Some in Ebola Trials Wouldn’t Get Test Drugs in U.S. PlanAnna Edney and Michelle Fay Cortez
U.S. health officials want some patients to forgo potentially life-saving Ebola treatments when they’re being tested so researchers can compare their response to those who get the medicines, said an official involved in the discussions.
Some experimental drugs have already been used on an emergency basis. In a formal trial, the U.S. wants one group of patients to get the treatments and a second to get only standard supportive care, said the official, who asked not to be identified because the person isn’t authorized to speak on the record. Supportive care includes replacing fluids and using medicines to fight off other infections.
The Food and Drug Administration oversees trials that generate data for approval of medical products. Many of the Ebola trials may be done in Western Africa, where an outbreak has killed more than 4,400 in Liberia, Sierra Leone and Guinea.
“At the moment, it is just so urgent to figure out what works and what doesn’t work, and to do it with a reasonable degree of certainty,” said Steven Joffe, at the University of Pennsylvania’s department of medical ethics and health policy.
Companies working on treatments include FujiFilm Holdings Corp., Mapp Biopharmaceutical Inc., Tekmira Pharmaceuticals Corp., and Chimerix Inc.
Trials where everyone gets an experimental drug may be misleading, making doctors think a treatment is more or less effective than it actually is. It could also mask harm in critically ill patients.
“It is important to balance the urgency to deploy investigational medical countermeasures in an emergency such as the current Ebola outbreak with the need to ensure the maximal safety and to determine the efficacy of candidate drugs and vaccines for Ebola,” Anthony Fauci, director of the National Institute of Allergy and Infectious Diseases, said in prepared testimony for a congressional hearing today.
“Randomized controlled clinical trials remain the ‘gold standard’ for the evaluation of candidate drugs and vaccines because they represent the most efficient way to prove efficacy and lack of an unexpected harmful effect,” Fauci added.
The idea of using placebos for some in West Africa instead of the drugs has created a firestorm of controversy as scientists debate the ethics of pitting one of the world’s deadliest pathogens against the need to better understand exactly which drugs are most effective.

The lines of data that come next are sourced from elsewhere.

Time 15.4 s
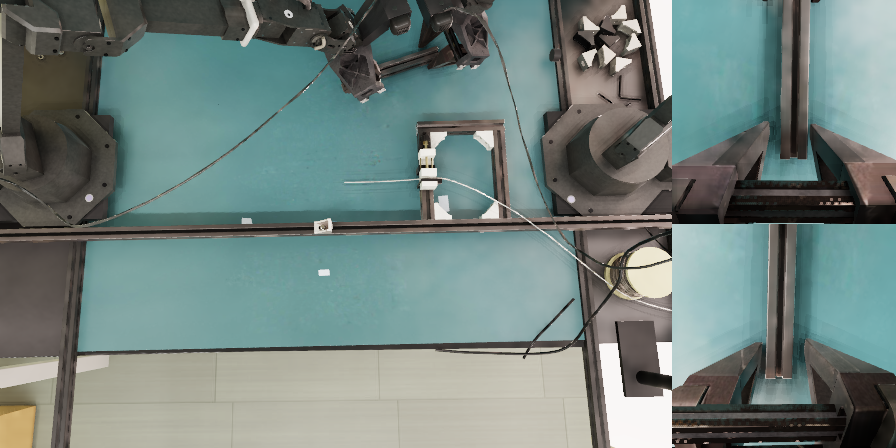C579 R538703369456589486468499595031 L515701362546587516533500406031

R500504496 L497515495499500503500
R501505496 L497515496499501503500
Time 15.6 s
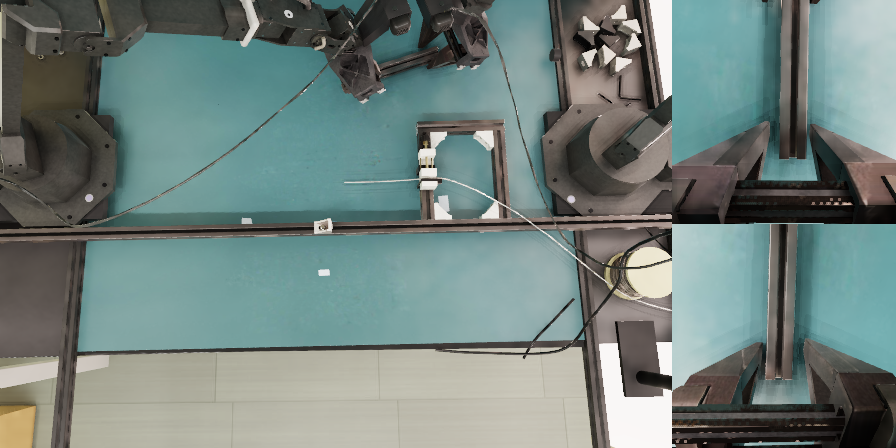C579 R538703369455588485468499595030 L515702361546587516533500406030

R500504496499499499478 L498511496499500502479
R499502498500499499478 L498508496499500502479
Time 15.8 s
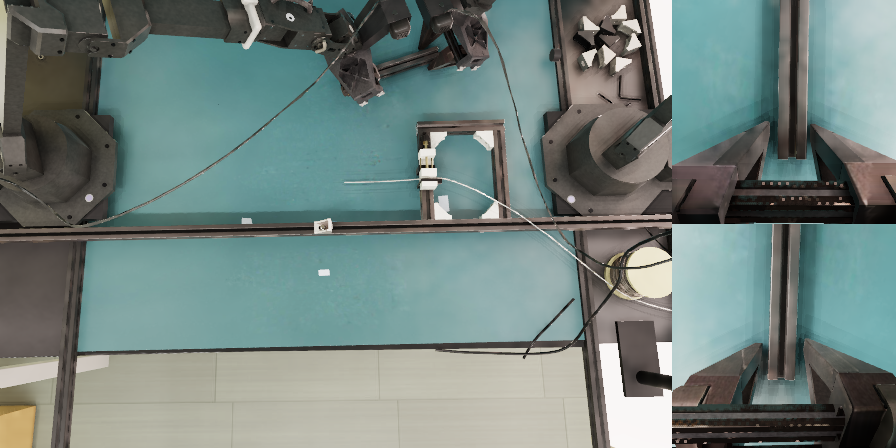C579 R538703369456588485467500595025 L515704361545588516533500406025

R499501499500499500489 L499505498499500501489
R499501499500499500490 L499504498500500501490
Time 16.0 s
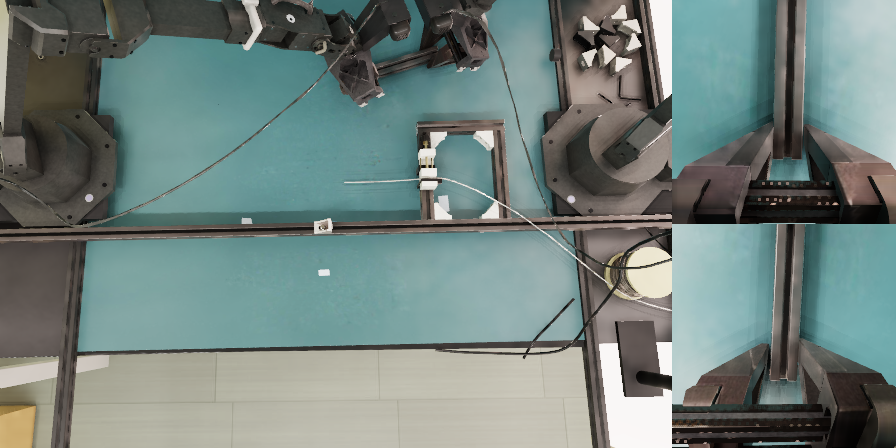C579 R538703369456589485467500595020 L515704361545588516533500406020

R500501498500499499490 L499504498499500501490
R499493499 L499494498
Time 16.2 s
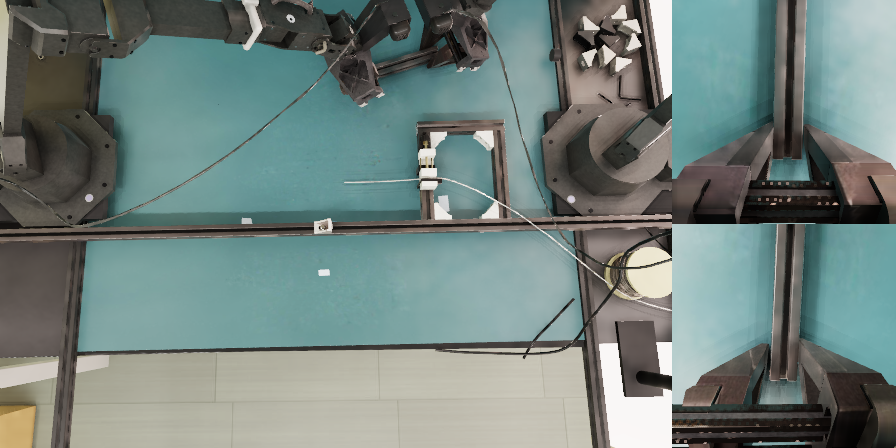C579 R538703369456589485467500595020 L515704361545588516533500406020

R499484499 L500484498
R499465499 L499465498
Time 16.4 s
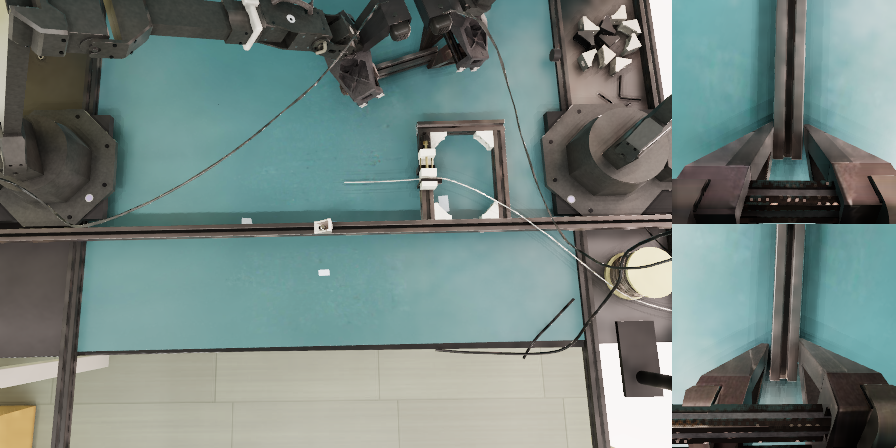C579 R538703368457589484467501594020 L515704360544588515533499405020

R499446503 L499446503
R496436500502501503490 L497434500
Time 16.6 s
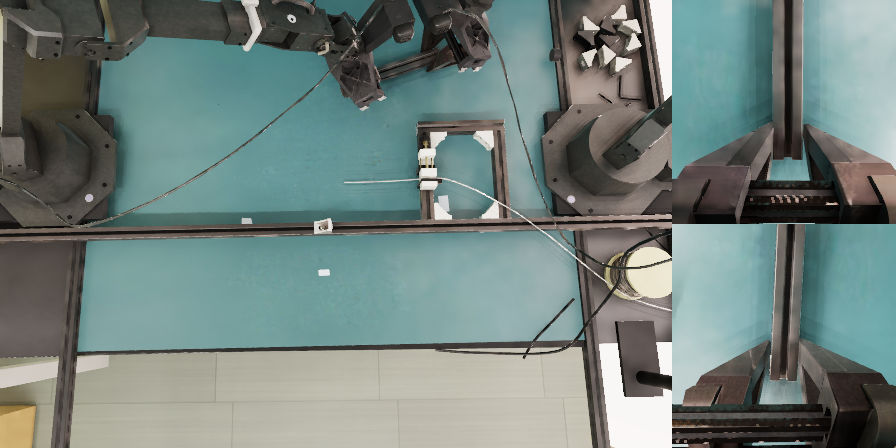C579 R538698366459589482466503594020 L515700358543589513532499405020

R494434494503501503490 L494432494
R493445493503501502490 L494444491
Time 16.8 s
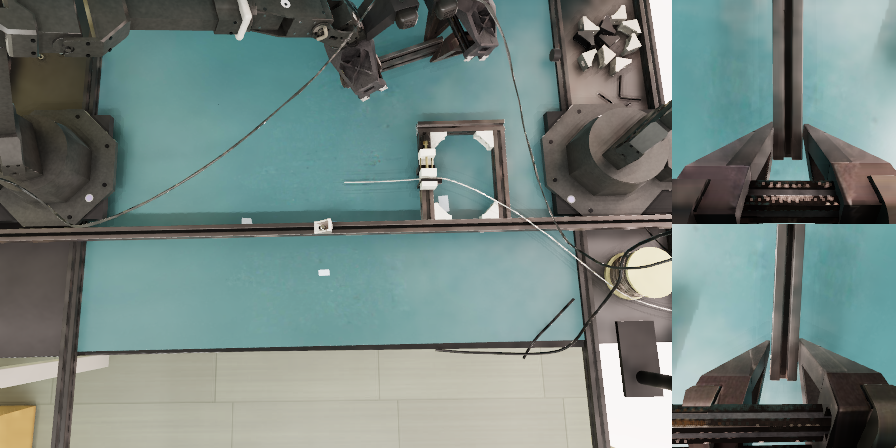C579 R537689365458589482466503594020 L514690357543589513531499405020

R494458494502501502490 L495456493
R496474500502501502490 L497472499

Seventeen medical ethicists and health providers from across the world last week denounced efforts to require randomized controlled trials that don’t give the therapies to everyone. The lack of effective treatments for Ebola, its high mortality and poor infrastructure where it is prevalent means novel approaches are needed, they wrote in the journal Lancet.
“We accept that randomized controlled trials can generate strong evidence in ordinary circumstances,” said the authors, who included top researchers and doctors from the University of Oxford in the U.K., NYU Langone Medical Center in New York and elsewhere. “Not, however, in the midst of the worst Ebola epidemic in history.”
Scott Gottlieb, a former deputy commissioner at the FDA, agreed. ‘It’s really unfortunate that they can’t think creatively about how to structure trials that allow them to make appropriate observations without randomizing people to die,’’ said Gottlieb, who is now a researcher at the nonprofit American Enterprise Institute in Washington.
“We have a deadly virus, you can easily observe a clinical effect and many of the drugs are widely understood,” he said in a telephone interview.
The drugs aren’t at the point of being tested for effectiveness, which is typically the last of the three stages of trials required before approval.
The FDA is seeking to speed the Ebola treatments through development, by making trials smaller and faster, according to the U.S. official. If a drug works well, regulators could quickly move patients into the group getting it, the person said.
The U.S. is also concerned that patients in trials get the best level of care possible, which could be tough given the devastated health infrastructure in the most-affected countries in West Africa, the official said.
GlaxoSmithKline Plc is conducting U.S.- and U.K.-based safety trials of a vaccine for Ebola. Safety trials have also started for NewLink Genetics Corp.’s vaccine for the virus.
Chimerix’s brincidofovir is a version of the drug cidofovir, used for years to treat an infection linked to HIV, that has been slightly altered to reduce its side effects. Thomas Eric Duncan, the Liberian man who died of the disease in Dallas, got Chimerix’s drug during his treatment, as did one other man in Nebraska. Fujifilm’s Avigan is approved in Japan for influenza and is in advanced testing in the U.S.
Patients in the U.S. who have lived have received experimental drugs from Mapp, based in San Diego, and Tekmira, based in Canada, though it’s unclear if the drugs were the reason why.